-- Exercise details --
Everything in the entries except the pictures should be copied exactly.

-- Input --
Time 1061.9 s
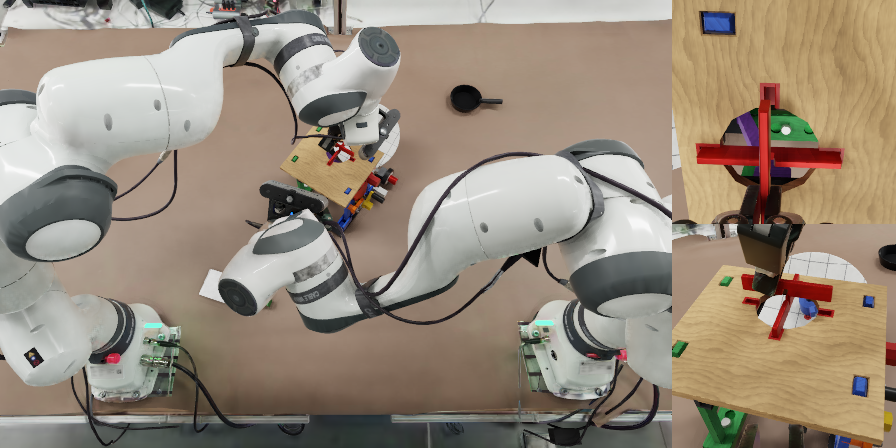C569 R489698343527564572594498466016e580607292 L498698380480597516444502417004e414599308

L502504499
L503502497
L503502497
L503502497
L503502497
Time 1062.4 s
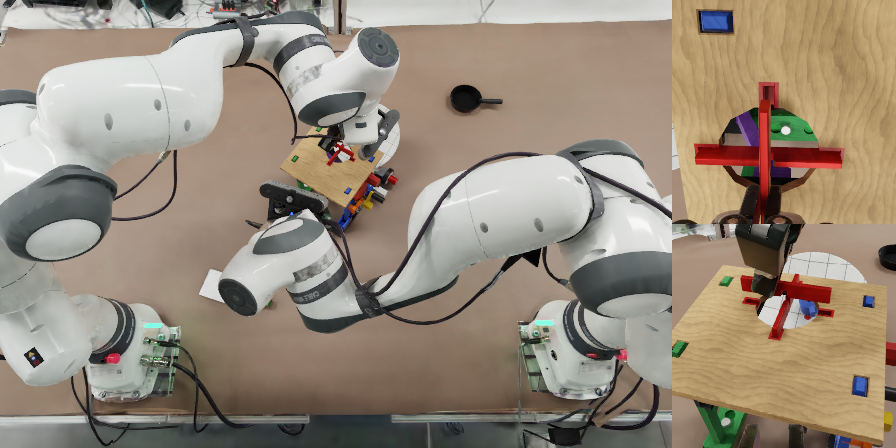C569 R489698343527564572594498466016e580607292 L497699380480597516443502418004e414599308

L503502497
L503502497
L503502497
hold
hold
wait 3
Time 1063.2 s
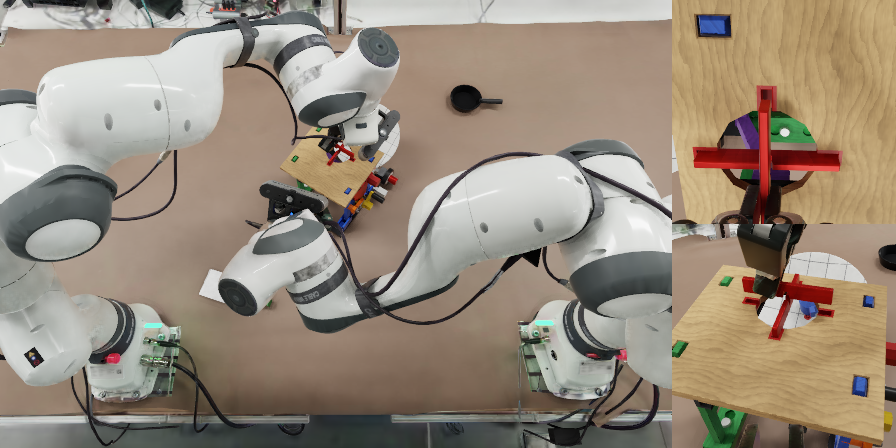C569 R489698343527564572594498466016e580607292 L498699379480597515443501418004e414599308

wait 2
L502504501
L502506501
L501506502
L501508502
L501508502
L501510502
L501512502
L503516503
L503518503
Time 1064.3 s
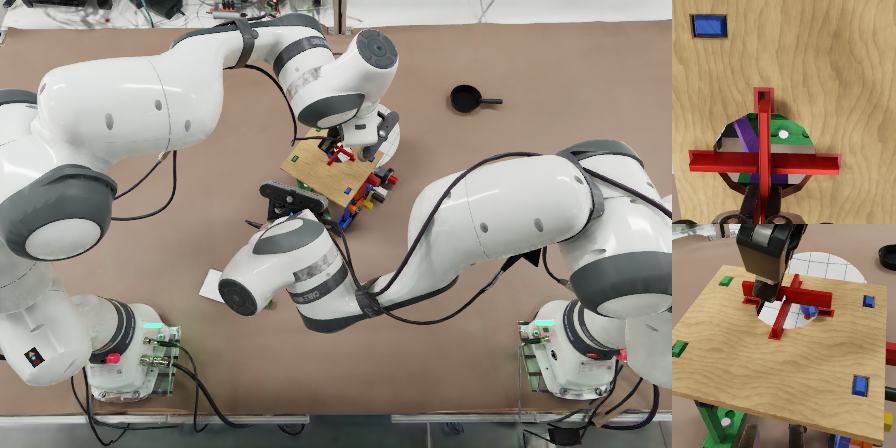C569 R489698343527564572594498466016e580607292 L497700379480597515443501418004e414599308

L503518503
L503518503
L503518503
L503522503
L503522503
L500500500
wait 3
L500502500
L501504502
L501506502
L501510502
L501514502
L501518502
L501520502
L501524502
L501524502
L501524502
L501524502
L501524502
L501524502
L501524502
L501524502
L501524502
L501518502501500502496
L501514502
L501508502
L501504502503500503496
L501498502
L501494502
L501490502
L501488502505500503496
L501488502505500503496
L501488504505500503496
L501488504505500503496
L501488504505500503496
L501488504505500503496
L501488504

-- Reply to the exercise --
Time 1061.9 s
C569 R489698343527564572594498466016e580607292 L498698380480597516444502417004e414599308

L502504499
L503502497
L503502497
L503502497
L503502497
Time 1062.4 s
C569 R489698343527564572594498466016e580607292 L497699380480597516443502418004e414599308

L503502497
L503502497
L503502497
hold
hold
wait 3
Time 1063.2 s
C569 R489698343527564572594498466016e580607292 L498699379480597515443501418004e414599308

wait 2
L502504501
L502506501
L501506502
L501508502
L501508502
L501510502
L501512502
L503516503
L503518503
Time 1064.3 s
C569 R489698343527564572594498466016e580607292 L497700379480597515443501418004e414599308

L503518503
L503518503
L503518503
L503522503
L503522503
L500500500
wait 3
L500502500
L501504502
L501506502
L501510502
L501514502
L501518502
L501520502
L501524502
L501524502
L501524502
L501524502
L501524502
L501524502
L501524502
L501524502
L501524502
L501518502501500502496
L501514502
L501508502
L501504502503500503496
L501498502
L501494502
L501490502
L501488502505500503496
L501488502505500503496
L501488504505500503496
L501488504505500503496
L501488504505500503496
L501488504505500503496
L501488504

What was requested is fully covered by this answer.